Immigration enforcement has never been about safety. It has always been about profit and control.  Federal custody of immigrants pays more than state custody of incarcerated people, so sheriffs, politicians, and private prison companies chase “capacity” and “infrastructure.” Through 287(g) agreements, now spreading across Louisiana, local law enforcement become deputized as immigration agents, and are rewarded financially for feeding people into the deportation pipeline. Taxpayer dollars are used, with interest, to build cages, locking future generations into debt while schools, healthcare, and coastal restoration are left to collapse. Every bed in this system is a business decision. Every transfer is a contract. Every expansion is a choice. 

We see the consequences up close. Look at East Baton Rouge Parish Prison, people are over incarcerated, neglected, and have died in a jail meant for pretrial detention. That is why VOTE Baton Rouge Organizers launched the Unjustified campaign, to expose the human, financial, and moral costs of this system and fight for safety rooted in care, not punishment. Now they want to build that jail even bigger. Bigger does not mean safer. Bigger means more bodies, more neglect, more profit. 

Look at Angola State Penitentiary, an 18,000 acre plantation prison. Camp J was its most notorious solitary and disciplinary unit, so brutal that even staff refused to work there. A federal judge declared it unconstitutional and uninhabitable, and it was shut down. Today, it has been repainted, renamed Camp 57, and reopened to hold “the worst of the worst” undocumented immigrants detained in the federal system. Same land. Same cages. New target.

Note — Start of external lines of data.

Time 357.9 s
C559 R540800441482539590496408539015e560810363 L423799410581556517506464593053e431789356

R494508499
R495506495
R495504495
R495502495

Camp J, once a condemned property, is now being reopened for ICE to pack immigrants into the once infamous disciplinary camp… I don’t know how their medical needs will be met in a system already declared unconstitutional. This feels like a violation of both immigrants’ and prisoners’ civil liberties.
— Currently Incarcerated Person at Angola

This system survives by convincing us we are separate from another. That one group can be sacrificed to protect another. But we know the truth. When they build cages for one, they are building cages for all of us. Any system designed to disappear one group will always go looking for the next. 

As formerly incarcerated people and their loved ones, we know that control does not end at the prison gate. Probation, parole, surveillance, rearrest. The form changes. The power does not. That is why we recognize this system wherever it shows up.  

If you build a system to disappear people for profit, it will always need new people to take. If you build the cages, they will fill them.  

Louisiana incarcerates more people than almost any other state. That also means Louisiana holds enormous collective power. More people who know this system. More families who have felt its harm. More communities ready to resist. VOTE calls this unification process ‘waking the sleeping giant’: When everyone touched by incarceration and state violence realizes our shared power, this system cannot stand. 

The cage is the same. 
And our liberation is tied together.